No podemos comparar la crisis sociosanitaria generada por la covid-19 con la mal llamada peste española, que se cobró la vida de 40 millones de personas. Como suele decirse, las comparaciones son odiosas, y en este caso serían, además, injustas. Ya quisieran los que padecieron la gripe del 18 estar en nuestra situación, sobreviviendo confinados con relativa comodidad mientras vemos series en Netflix, leemos los libros que llevaban meses descansando en la mesita de noche o seguimos clases de yoga o de guitarra en YouTube.

No podemos compararnos con situaciones que fueron estadísticamente hablando mucho más trágicas, pero sí podemos compararnos con la sociedad que éramos a principios de marzo, cuando podíamos salir al campo, viajar a nuestra segunda residencia, acudir al gimnasio o hacer footing sin miedo a que la policía nos multara o que incluso nos detuviera por delito recurrente.

El mundo occidental no está acostumbrado a que las pandemias nos separen de esa zona de confort en la que, en mayor o menor medida, vivíamos, esa mullida atalaya tecnológica desde la que contemplábamos las crisis sanitarias como algo ajeno a nuestro mundo inmaculado.

Me ha tocado sufrir esta pandemia en el barrio más poblado de la ciudad española más castigada por el coronavirus.
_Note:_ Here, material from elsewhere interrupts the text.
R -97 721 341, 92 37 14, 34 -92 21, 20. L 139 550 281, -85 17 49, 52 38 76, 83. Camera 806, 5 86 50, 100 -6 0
Creo que nunca olvidaré esa estampa, repetida durante semanas, de un barrio antaño vitalista, reconvertido en un ente fantasma, con apenas unos cuantos zombis por la calle pertrechados con máscaras y guantes, dispuestos a hacer la heroica compra del día. Pero si algo me ha impactado son esas noches oscuras, cuando sacaba a la perra, y todo lo que se escuchaba era un silencio trágico y ominoso de cuento de Allan Poe, tan solo interrumpido, cada dos minutos, por las sirenas de las ambulancias y los coches de policía.

El mundo, tal como lo conocíamos, ha muerto. Ahora nos toca resucitarlo, y a nosotros con él.

*Escritor.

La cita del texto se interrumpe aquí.